What I want at the end of this session isn’t a pile of PDFs — it’s a small set of synthesised points that connect back to the problem statement. Three kinds I find useful:

  1. Existing work — “Approach X is the standard method for short-text misinformation detection, achieving Y on benchmark Z.”
  2. A limitation or gap — “These models are trained and evaluated almost entirely on monolingual English; code-mixed performance is largely unstudied.”
  3. A convention of the subfield — “Explainability here is usually evaluated by attention-weight visualisation or token-attribution methods, which have known reliability caveats.”

I make sure each point traces back to a specific source, so the claim can be checked.

Bibliographies

The artifact for the day is an annotated bibliography. The annotations I find most useful are short, but they capture relevance and judgement, not just a summary:

TipExample — Annotated bibliography entry

Author(s) (Year). Title. Venue. [link/DOI]

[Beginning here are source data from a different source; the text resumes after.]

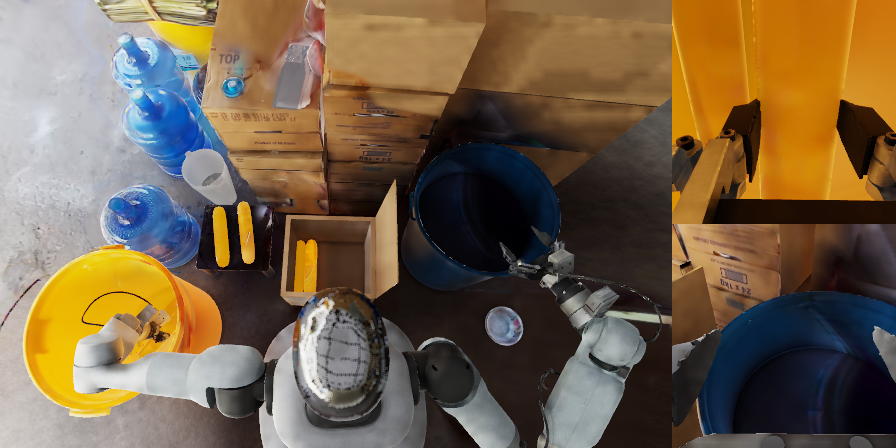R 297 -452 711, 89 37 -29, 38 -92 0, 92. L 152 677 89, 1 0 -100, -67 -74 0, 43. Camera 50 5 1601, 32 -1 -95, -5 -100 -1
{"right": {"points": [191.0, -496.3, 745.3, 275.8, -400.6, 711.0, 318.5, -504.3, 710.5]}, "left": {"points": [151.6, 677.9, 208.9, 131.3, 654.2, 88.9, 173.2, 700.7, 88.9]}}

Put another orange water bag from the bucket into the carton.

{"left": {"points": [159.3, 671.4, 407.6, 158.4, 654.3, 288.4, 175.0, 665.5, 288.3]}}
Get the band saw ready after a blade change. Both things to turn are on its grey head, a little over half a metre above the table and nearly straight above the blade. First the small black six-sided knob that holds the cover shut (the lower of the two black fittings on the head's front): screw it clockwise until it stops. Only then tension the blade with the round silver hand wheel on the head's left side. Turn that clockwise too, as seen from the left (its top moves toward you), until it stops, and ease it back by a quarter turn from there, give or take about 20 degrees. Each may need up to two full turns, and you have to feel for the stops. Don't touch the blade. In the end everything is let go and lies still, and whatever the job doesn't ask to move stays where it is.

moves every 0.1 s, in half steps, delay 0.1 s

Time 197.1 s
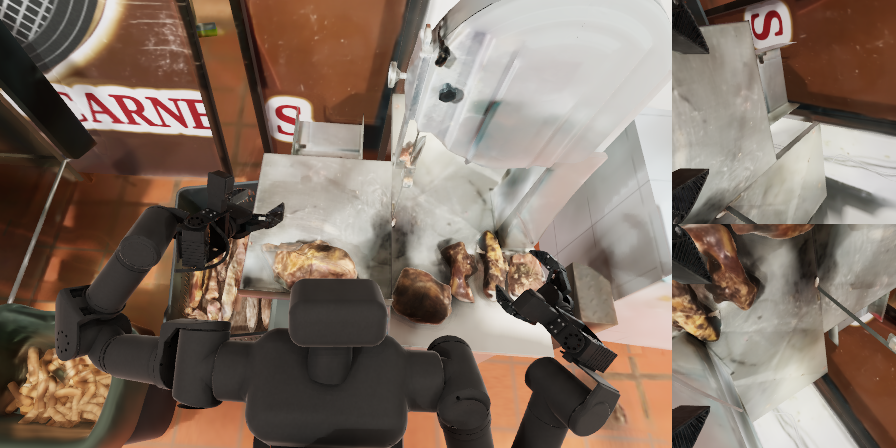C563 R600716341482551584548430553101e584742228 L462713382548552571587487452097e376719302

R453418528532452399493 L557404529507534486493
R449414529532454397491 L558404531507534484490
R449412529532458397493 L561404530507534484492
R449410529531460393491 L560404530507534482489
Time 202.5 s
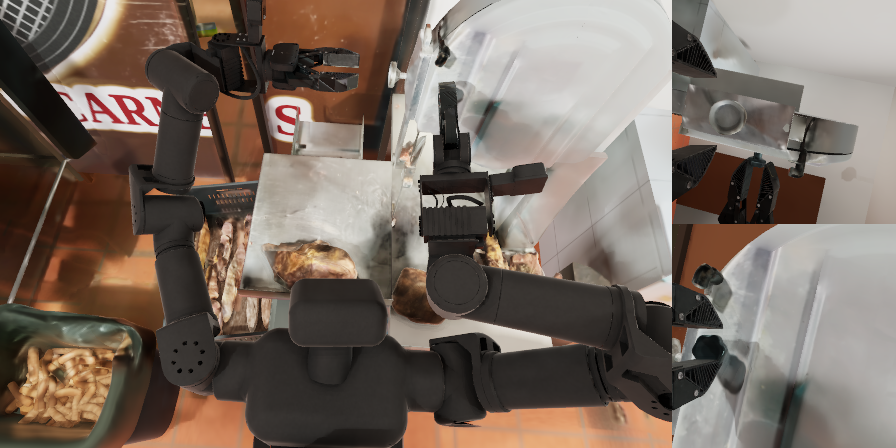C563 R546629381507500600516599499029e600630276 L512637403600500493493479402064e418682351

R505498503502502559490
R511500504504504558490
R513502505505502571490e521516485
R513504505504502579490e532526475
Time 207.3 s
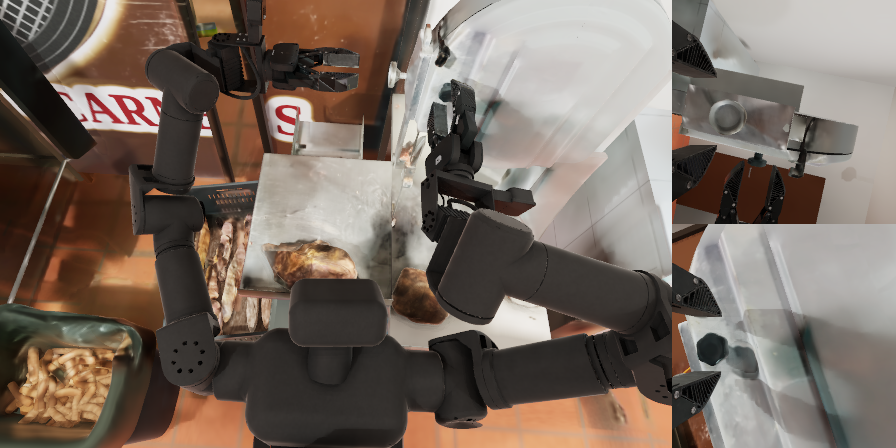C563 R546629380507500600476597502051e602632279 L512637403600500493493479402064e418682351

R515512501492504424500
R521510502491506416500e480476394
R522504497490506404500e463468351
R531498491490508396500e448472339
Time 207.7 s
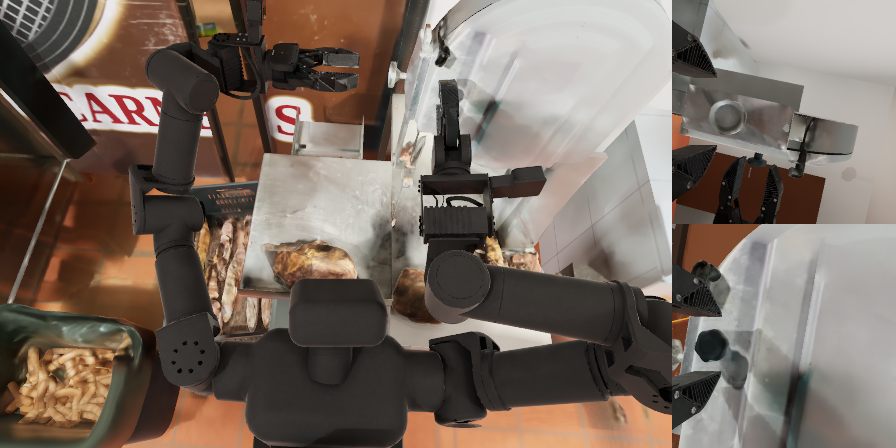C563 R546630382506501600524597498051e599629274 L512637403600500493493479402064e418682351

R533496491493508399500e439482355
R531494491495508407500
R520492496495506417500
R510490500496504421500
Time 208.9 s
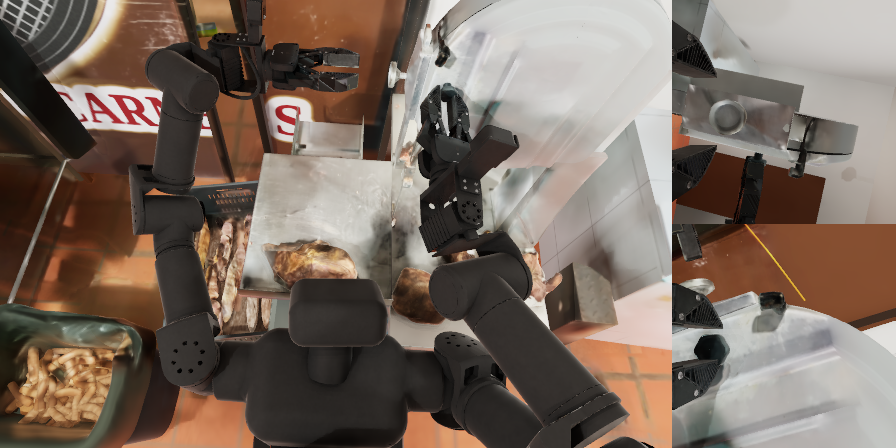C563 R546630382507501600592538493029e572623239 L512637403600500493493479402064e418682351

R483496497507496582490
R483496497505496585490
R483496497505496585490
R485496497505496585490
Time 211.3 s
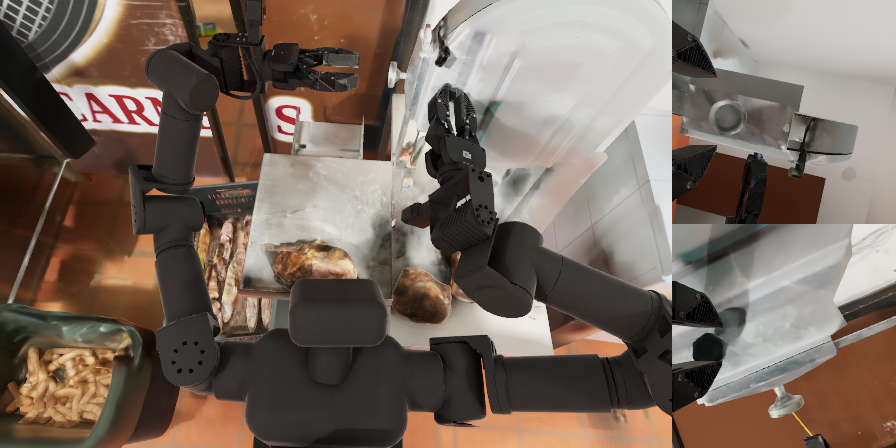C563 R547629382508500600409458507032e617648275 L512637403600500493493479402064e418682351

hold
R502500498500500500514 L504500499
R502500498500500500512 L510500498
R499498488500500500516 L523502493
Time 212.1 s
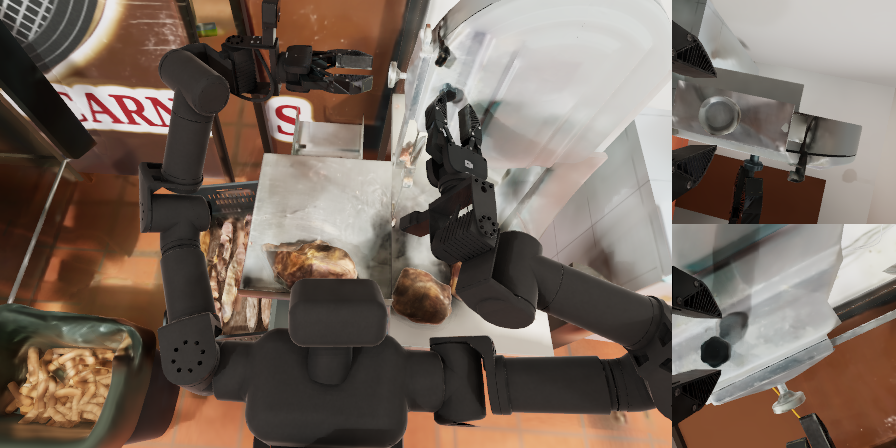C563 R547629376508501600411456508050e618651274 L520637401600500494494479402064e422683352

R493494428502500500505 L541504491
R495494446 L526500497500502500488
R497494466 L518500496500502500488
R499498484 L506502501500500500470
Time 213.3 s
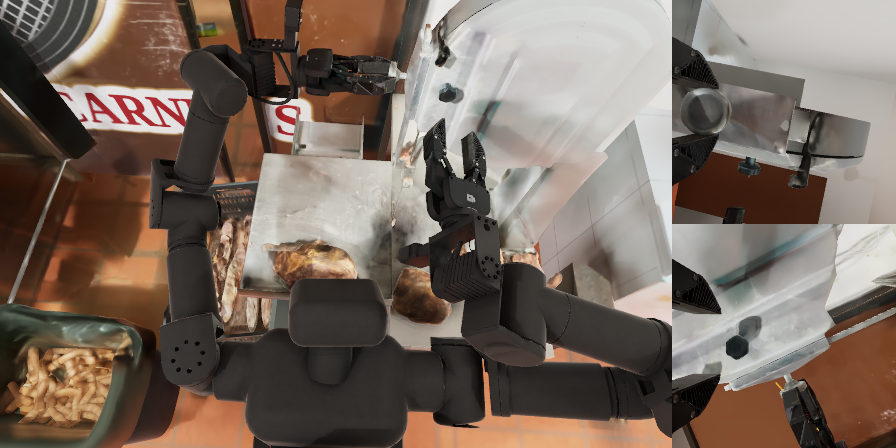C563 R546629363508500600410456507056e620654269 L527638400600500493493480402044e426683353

  • What it does: proposes a transformer-based classifier for short-text misinformation with token-level attribution for explainability.
  • Why it’s relevant: hits two of our constraints (short text + explainability); a strong candidate baseline.
  • Limitation for us: English-only; no evaluation on code-mixed text, which is exactly our gap.
  • Follow-ups (via “Cited by”): two 2024 papers extend this to multilingual settings — worth reading next.
CautionYou Do — Locate and annotate

Take one source you flagged from your Deep Research survey. Find it on Google Scholar, confirm its venue and year, and click “Cited by” to find a more recent paper that builds on it. Write an annotated bibliography entry for each, in the spirit of the one above. Then, as a team, pool everyone’s entries and pick out the three synthesised points most relevant to your problem statement.